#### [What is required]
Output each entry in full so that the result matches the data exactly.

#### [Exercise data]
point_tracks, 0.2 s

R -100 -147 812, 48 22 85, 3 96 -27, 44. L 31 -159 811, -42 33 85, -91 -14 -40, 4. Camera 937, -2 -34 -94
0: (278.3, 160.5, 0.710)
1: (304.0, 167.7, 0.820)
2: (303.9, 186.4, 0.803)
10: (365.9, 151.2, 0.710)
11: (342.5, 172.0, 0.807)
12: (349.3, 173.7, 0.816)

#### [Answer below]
point_tracks, 0.2 s

R -100 -147 812, 48 22 85, 3 96 -27, 44. L 31 -159 811, -42 33 85, -91 -14 -40, 4. Camera 937, -2 -34 -94
0: (278.3, 160.5, 0.710)
1: (304.0, 167.7, 0.820)
2: (303.9, 186.4, 0.803)
10: (365.9, 151.2, 0.710)
11: (342.5, 172.0, 0.807)
12: (349.3, 173.7, 0.816)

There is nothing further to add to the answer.